Member of the Pennsylvania House of Representatives from the 176th district
- Incumbent
- Assumed office January 6, 2015
- Preceded by: Mario M. Scavello

Personal details
- Born: February 10, 1954 (age 72) Allentown, Pennsylvania, U.S.
- Party: Republican
- Spouse: Susan
- Children: 4
- Alma mater: Susquehanna University
- Occupation: Resort manager
- Website00000: Campaign website

= Jack Rader =

American politician

Jack B. Rader Jr. (born February 10, 1954) is a member of the Pennsylvania House of Representatives, representing the 176th House district in Monroe County, Pennsylvania.

== Biography ==
Rader was born on February 10, 1954 in Allentown, Pennsylvania. In 1972, he graduated from Pocono Mountain High School and in 1976 from Susquehanna University with a bachelor's degree in business administration. For thirty years he was manager and vice president of Mountain Springs Resort.

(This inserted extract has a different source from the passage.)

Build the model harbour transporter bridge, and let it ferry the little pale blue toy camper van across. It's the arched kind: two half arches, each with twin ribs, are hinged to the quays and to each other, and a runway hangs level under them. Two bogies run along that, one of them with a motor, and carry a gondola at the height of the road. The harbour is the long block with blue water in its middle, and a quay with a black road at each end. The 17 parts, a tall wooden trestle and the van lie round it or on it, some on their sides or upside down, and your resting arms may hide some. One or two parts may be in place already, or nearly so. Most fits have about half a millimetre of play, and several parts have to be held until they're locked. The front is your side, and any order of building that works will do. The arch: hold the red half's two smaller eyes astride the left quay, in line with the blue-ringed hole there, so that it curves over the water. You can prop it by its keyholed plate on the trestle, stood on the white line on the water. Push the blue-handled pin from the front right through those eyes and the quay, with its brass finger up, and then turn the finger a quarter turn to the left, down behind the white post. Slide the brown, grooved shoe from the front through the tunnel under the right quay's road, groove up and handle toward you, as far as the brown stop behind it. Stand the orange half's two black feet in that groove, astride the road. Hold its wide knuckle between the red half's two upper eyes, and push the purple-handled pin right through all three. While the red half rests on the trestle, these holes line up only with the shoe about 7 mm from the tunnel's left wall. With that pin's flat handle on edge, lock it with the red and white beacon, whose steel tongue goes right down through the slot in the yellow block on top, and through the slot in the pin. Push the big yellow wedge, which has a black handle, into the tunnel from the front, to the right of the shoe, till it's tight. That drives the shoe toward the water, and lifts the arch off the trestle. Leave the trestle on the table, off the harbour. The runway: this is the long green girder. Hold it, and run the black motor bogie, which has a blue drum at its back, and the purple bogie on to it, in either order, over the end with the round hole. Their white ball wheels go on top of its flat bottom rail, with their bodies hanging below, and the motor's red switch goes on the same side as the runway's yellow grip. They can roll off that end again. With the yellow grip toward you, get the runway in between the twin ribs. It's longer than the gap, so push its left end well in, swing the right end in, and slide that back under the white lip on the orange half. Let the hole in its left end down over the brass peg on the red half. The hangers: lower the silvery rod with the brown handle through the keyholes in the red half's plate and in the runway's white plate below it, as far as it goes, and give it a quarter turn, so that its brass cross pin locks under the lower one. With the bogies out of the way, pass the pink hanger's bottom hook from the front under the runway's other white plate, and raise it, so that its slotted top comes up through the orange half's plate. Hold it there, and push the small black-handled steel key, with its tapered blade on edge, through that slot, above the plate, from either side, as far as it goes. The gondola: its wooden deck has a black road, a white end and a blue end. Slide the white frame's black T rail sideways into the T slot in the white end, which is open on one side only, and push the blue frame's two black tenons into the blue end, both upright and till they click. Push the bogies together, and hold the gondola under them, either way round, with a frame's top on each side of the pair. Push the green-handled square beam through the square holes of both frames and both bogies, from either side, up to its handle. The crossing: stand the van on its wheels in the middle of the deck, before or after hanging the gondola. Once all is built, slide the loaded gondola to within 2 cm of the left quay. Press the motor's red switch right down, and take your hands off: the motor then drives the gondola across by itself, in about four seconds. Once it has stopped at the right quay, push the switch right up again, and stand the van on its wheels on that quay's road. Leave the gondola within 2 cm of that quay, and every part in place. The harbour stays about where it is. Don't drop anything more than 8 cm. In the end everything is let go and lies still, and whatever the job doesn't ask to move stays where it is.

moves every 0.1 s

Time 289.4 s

Rader's political career started as an elected supervisor in Jackson Township in Monroe County, of which he was chair for twenty years. He also served on the Pocono-Jackson Water Authority, Regional Planning Board, Open Space Commission, and Monroe County Council of Government prior to being elected to the Pennsylvania House of Representatives in 2014.